Bunny, wanting to demonstrate his own worthiness to Raffles, proposes they burgle his childhood home, now owned by a rich man named Guillemard who has altered the property to accommodate stables of horses, in Horsham. Bunny visits old friends in order to take photographs of the place and show them to Raffles. Bunny suggests they try for Guillemard's bedroom on the night when Guillemard will celebrate a horse race by hosting a dinner-party. Raffles prepares himself and his tools for the job, but on the understanding that Bunny will lead.

On the night of the dinner-party, Raffles and Bunny meet near the house. They sneak through the garden, and observe that all the house's inhabitants are in the dining room. They use Raffles's rope-ladder to ascend to the balcony of Bunny's old room, and proceed to the main bedroom. Raffles jams the door with wedge and gimlet, and Bunny draws the bolt on the connected dressing room's outer door. Bunny lowers the rope-ladder from the bedroom window, to prepare a way of escape. Raffles rifles the bedroom, but finds nothing of value.

In the dressing room, Raffles is encouraged by the presence of the door's bolt. While he jimmies open a chest, Bunny wanders back to the bedroom, in time to see the rope-ladder be removed from below. Alarmed, Bunny retreats and tells Raffles. They pocket some jewel cases, and Raffles follows Bunny out the bedroom door. They are spotted by Guillemard and other men climbing the stairs. Raffles and Bunny hurry through the hallway and upstairs, into a room underneath the house's tower. They climb the stepladder and shut the trapdoor, hitting Guillemard.

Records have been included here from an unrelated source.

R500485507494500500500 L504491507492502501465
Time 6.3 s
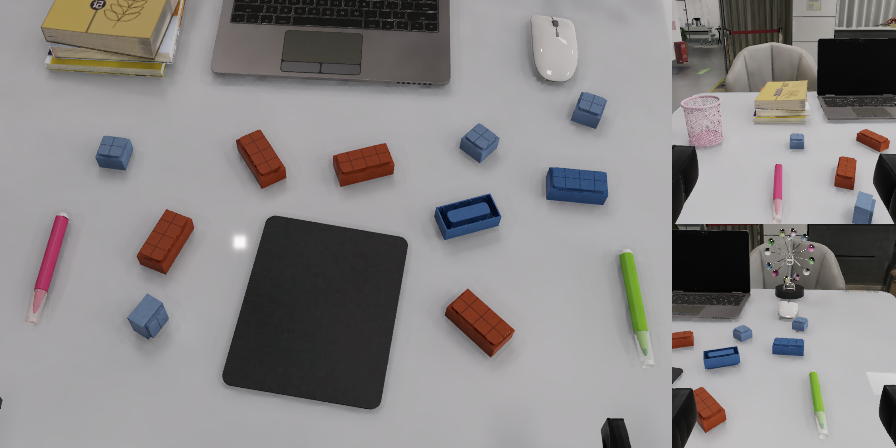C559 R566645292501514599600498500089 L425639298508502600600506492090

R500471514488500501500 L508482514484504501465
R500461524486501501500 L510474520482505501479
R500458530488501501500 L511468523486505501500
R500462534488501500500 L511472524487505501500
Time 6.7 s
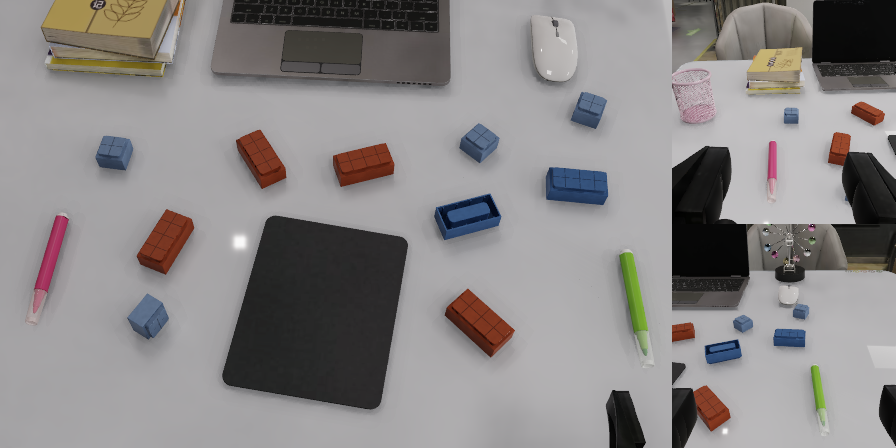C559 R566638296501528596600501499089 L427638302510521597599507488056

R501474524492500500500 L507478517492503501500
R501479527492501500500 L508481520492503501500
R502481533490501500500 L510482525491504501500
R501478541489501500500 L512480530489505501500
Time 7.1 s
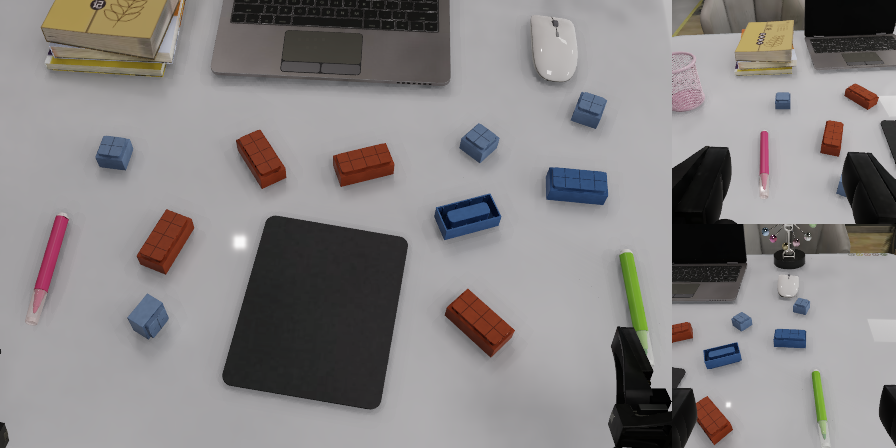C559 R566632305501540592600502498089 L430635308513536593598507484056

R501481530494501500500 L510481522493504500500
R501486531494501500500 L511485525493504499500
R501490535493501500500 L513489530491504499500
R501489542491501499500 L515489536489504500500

They stand on the trapdoor until Raffles screws it closed with gimlets. Through the tower's one window with a view of the house's roof, they see a man climbing through a skylight. Raffles fires his revolver to scare the man off. With no other course, Raffles shimmies down the perilously thin wire of a lightning rod, and Bunny follows. They descend safely to ground and take shelter in a small boathouse on a tiny lake in the backyard, hoping the place will be overlooked by their pursuers.

Soon, however, they realize that their pursuers have inexplicably given up the chase. Wordlessly, Raffles creeps away, but doesn't return. Bunny waits anxiously for hours, until Raffles returns with stolen riding-clothes. They leave, taking a train and several cabs home.

"Sorry I've been so long, Bunny, but we should never have got away as we were; this riding-suit makes a new man of me, on top of my own, and here's a youth's kit that should do you down to the ground."
— — Raffles returns after his second, solitary break-in

At the Albany, after Raffles says that the jewel cases he took were unfortunately empty, Bunny admits that his own were full, but that he left them in the tower out of guilt for robbing his childhood home. Yet Raffles declares that he had seen the house's inhabitants gloating merrily over Bunny's forfeited plunder. Raffles shows the jewelry to Bunny. He promises to relay to Bunny the full story of his second break-in at a Turkish bath.

==Adaptations==
The story was adapted as the third episode of the Raffles television series, with Anthony Valentine as A. J. Raffles and Christopher Strauli as Bunny Manders. The episode, titled "Spoils of Sacrilege", first aired on 11 March 1977.

BBC Radio did not adapt "The Spoils of Sacrilege" for an episode as part of its series of adaptations for the Raffles stories.